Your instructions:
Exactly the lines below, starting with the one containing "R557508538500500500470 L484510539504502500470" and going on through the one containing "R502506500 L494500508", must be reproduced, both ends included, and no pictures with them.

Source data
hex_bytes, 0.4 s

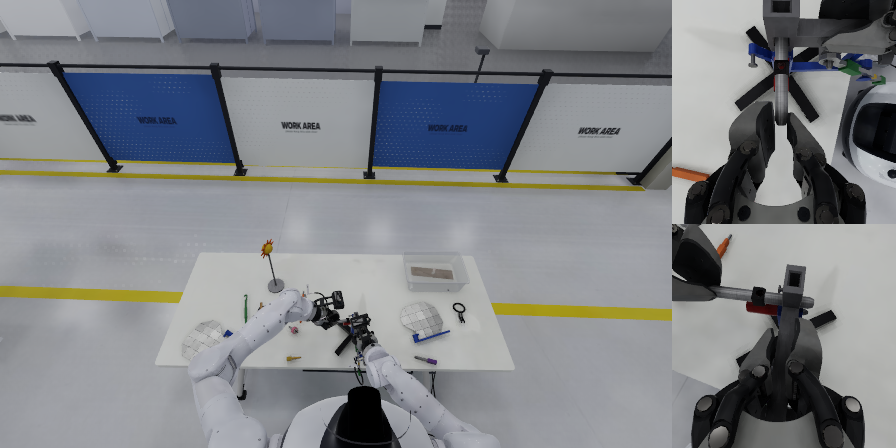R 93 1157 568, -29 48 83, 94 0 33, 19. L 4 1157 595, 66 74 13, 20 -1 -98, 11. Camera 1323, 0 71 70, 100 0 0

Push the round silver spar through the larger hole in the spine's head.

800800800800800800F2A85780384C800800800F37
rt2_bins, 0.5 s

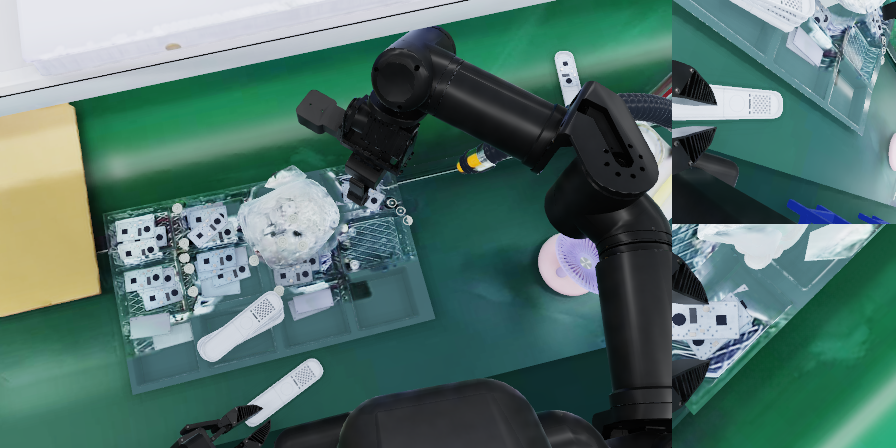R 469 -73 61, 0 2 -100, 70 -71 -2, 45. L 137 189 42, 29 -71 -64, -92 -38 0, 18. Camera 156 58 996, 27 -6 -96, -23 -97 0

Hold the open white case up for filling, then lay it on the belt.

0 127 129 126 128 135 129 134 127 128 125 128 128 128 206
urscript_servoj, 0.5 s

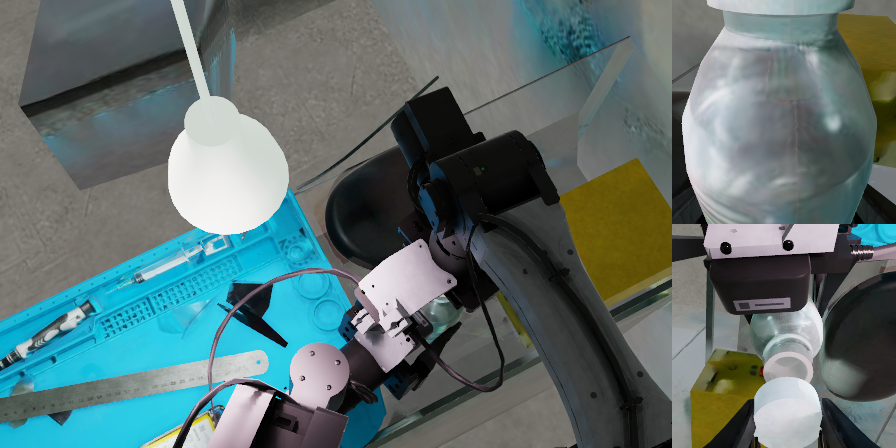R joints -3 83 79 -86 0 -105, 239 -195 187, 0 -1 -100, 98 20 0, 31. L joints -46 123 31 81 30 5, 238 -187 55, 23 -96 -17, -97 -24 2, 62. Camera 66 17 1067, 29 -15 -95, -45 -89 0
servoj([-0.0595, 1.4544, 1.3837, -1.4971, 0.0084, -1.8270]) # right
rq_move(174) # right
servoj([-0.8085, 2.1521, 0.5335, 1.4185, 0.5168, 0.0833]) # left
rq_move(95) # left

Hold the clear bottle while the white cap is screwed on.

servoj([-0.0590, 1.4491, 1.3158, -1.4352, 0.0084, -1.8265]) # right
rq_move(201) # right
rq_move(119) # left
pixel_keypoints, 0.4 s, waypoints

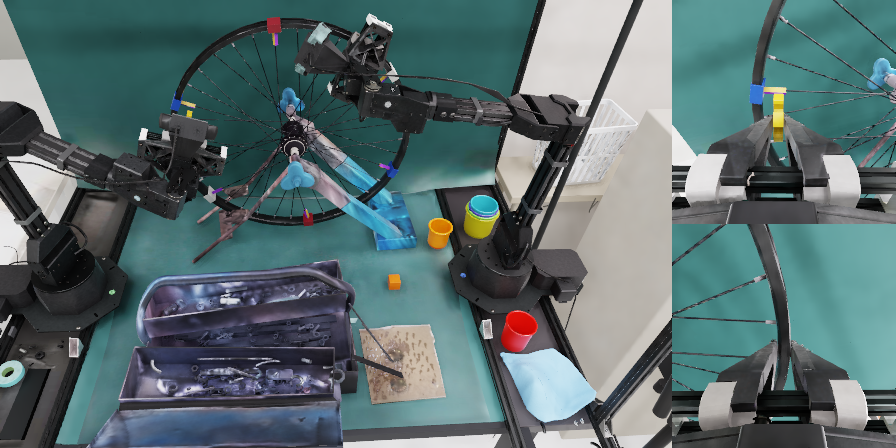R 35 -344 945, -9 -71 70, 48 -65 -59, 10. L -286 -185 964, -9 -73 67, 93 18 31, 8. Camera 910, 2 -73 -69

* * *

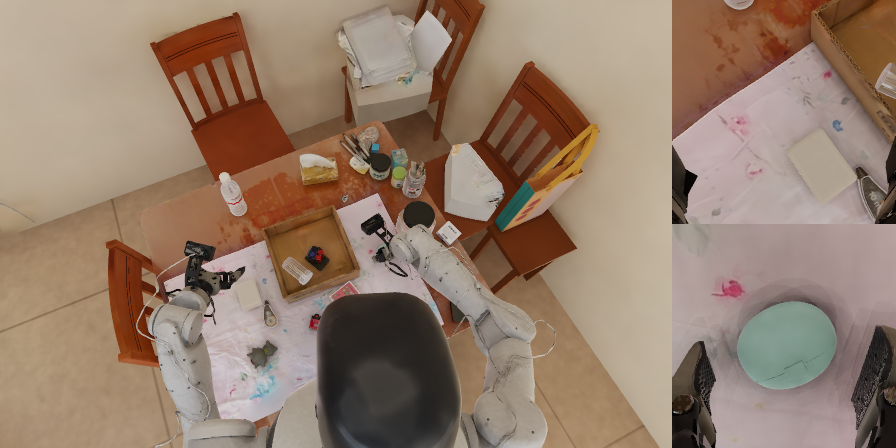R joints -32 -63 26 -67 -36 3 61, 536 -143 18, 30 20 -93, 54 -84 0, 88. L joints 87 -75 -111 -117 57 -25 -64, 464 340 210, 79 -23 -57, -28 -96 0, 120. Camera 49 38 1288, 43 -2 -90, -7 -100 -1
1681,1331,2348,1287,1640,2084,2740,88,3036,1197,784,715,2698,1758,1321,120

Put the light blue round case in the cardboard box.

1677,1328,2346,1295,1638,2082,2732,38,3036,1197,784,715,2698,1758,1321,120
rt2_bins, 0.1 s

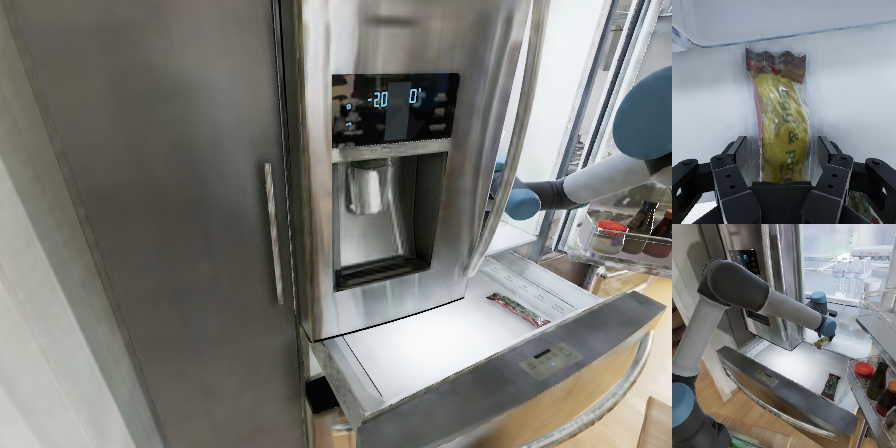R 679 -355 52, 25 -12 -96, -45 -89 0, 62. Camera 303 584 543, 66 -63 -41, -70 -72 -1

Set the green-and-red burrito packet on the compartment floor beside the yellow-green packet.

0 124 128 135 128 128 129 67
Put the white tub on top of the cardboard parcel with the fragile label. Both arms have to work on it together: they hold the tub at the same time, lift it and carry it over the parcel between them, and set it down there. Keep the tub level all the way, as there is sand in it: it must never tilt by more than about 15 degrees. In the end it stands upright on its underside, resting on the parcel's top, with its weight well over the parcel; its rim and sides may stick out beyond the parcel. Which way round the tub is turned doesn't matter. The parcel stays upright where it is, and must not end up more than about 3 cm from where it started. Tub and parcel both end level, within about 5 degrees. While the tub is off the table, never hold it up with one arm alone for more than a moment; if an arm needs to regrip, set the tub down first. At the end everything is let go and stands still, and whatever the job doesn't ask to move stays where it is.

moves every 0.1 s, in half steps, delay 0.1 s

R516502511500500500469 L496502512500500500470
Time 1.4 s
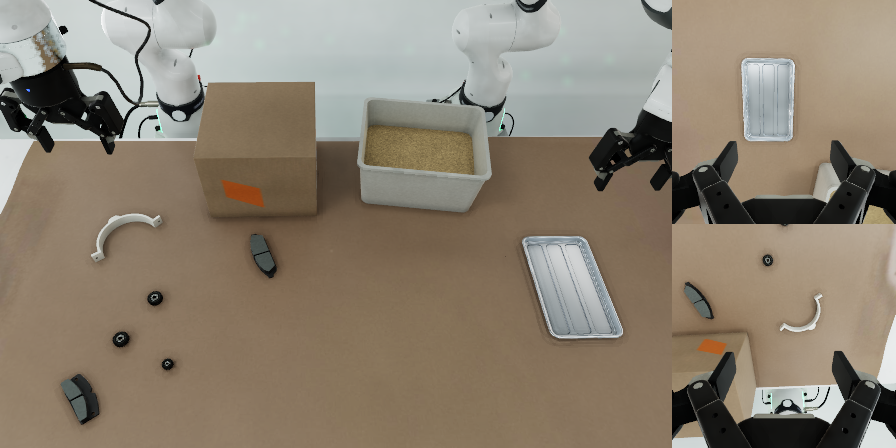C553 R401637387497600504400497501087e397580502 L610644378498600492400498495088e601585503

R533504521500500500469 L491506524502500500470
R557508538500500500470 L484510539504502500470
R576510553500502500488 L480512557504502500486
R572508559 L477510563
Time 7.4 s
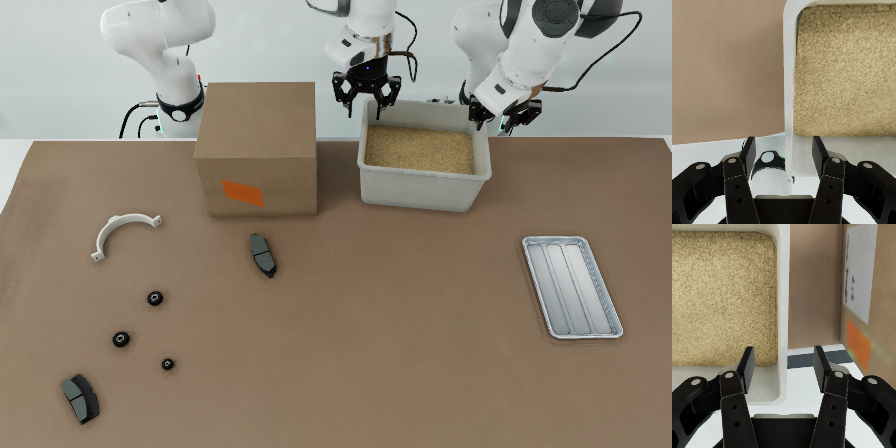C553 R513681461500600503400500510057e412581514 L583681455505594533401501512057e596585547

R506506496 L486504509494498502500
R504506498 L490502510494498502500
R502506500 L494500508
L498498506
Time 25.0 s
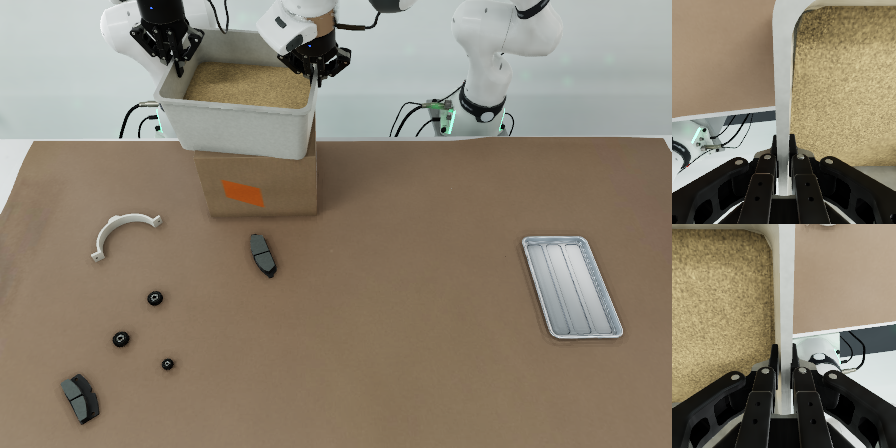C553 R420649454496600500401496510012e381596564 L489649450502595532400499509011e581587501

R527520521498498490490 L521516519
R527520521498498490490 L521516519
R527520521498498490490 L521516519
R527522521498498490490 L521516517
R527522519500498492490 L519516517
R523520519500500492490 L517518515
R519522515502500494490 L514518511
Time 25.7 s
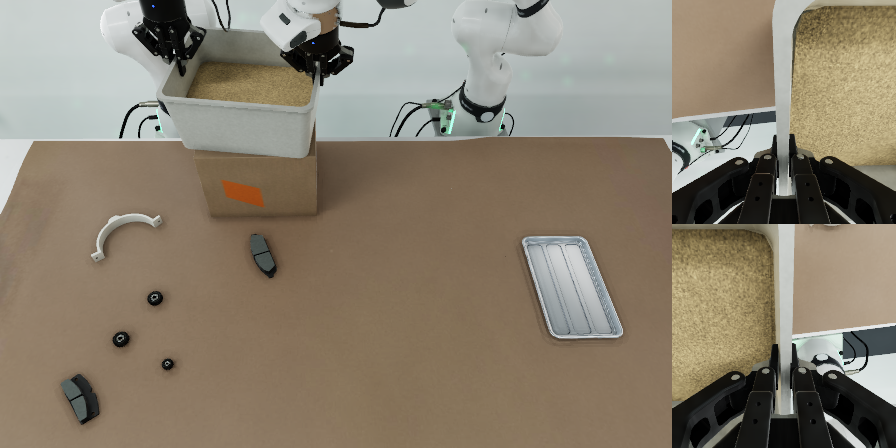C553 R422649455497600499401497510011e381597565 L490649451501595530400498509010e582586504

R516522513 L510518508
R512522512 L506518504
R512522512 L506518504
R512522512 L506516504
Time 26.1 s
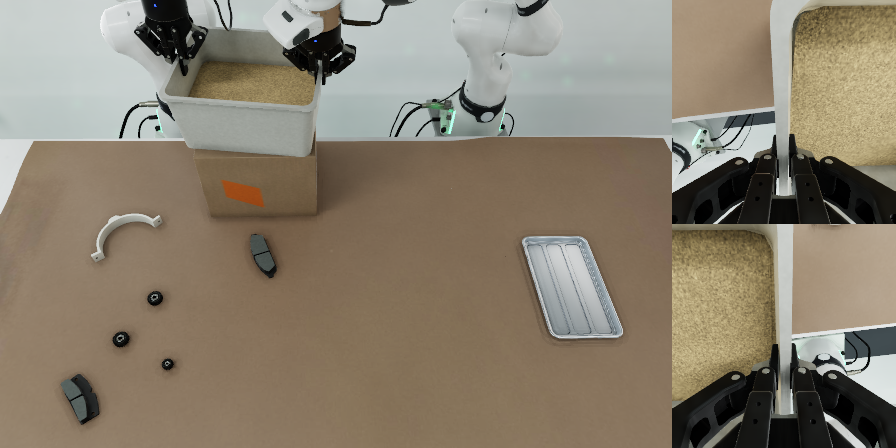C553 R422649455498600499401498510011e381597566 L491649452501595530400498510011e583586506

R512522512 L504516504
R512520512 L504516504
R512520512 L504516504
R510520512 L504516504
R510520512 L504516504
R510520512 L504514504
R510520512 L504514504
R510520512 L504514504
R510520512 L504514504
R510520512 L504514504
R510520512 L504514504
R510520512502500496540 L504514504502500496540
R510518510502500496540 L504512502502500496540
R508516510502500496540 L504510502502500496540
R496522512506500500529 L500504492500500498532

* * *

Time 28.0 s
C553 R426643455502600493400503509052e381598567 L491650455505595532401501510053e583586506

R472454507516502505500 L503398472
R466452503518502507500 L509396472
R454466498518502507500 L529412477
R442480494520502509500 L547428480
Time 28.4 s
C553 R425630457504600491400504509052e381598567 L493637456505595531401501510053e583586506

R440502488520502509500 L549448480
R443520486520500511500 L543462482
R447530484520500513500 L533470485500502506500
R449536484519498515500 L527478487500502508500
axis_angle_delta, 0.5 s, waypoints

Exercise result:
R557508538500500500470 L484510539504502500470
R576510553500502500488 L480512557504502500486
R572508559 L477510563
Time 7.4 s
C553 R513681461500600503400500510057e412581514 L583681455505594533401501512057e596585547

R506506496 L486504509494498502500
R504506498 L490502510494498502500
R502506500 L494500508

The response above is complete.